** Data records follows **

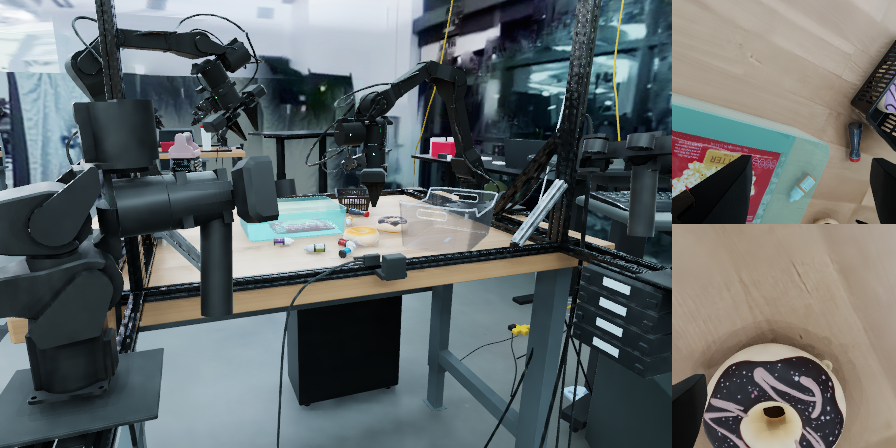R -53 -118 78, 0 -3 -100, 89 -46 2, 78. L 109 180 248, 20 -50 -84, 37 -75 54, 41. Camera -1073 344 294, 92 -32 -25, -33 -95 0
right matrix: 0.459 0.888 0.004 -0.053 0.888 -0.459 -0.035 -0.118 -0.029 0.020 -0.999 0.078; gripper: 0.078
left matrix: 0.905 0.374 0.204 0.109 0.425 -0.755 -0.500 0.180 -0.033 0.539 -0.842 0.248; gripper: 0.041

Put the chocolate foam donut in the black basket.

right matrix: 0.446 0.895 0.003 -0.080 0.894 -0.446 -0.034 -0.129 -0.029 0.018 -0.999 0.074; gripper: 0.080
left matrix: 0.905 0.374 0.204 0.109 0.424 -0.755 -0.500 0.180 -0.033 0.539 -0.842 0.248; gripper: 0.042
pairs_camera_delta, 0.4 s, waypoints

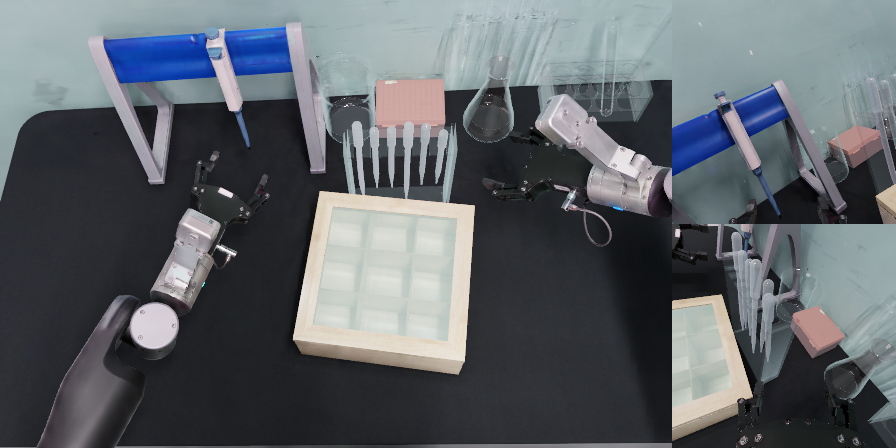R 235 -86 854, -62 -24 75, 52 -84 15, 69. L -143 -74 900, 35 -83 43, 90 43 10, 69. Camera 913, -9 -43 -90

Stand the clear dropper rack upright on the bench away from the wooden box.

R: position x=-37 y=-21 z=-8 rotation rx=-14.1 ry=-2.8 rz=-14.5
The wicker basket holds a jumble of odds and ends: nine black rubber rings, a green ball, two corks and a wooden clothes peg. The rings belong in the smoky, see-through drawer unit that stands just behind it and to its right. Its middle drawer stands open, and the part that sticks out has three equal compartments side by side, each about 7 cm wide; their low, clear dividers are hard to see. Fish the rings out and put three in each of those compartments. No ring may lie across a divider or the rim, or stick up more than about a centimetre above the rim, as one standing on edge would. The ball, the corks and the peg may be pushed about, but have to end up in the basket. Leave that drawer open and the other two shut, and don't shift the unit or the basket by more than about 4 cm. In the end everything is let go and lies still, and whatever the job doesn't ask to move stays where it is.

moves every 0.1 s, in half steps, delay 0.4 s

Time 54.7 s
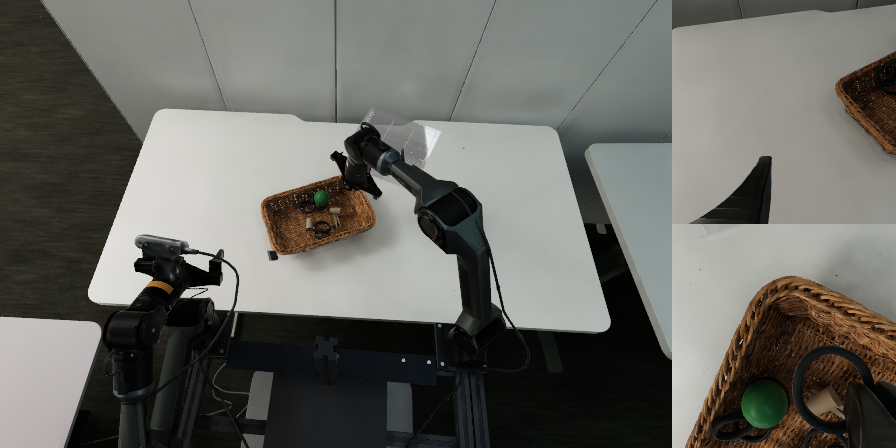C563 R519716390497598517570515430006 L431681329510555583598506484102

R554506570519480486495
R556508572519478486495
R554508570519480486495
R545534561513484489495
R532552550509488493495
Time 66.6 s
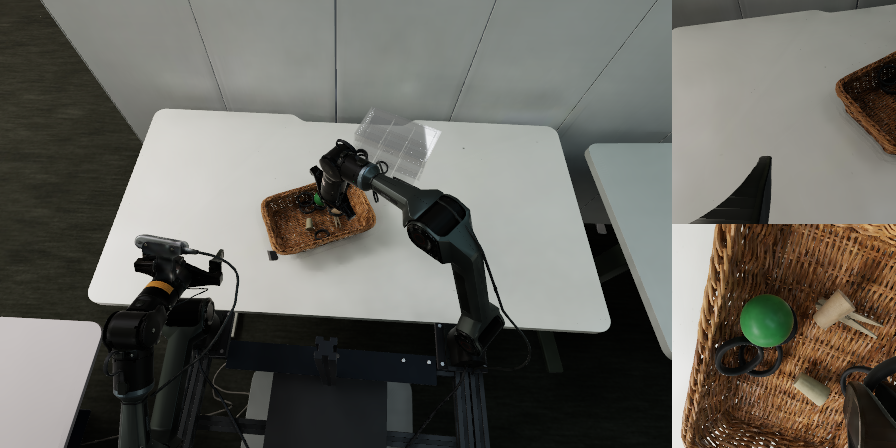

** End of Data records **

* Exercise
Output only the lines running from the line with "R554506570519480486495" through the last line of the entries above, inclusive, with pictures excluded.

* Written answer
R554506570519480486495
R556508572519478486495
R554508570519480486495
R545534561513484489495
R532552550509488493495
Time 66.6 s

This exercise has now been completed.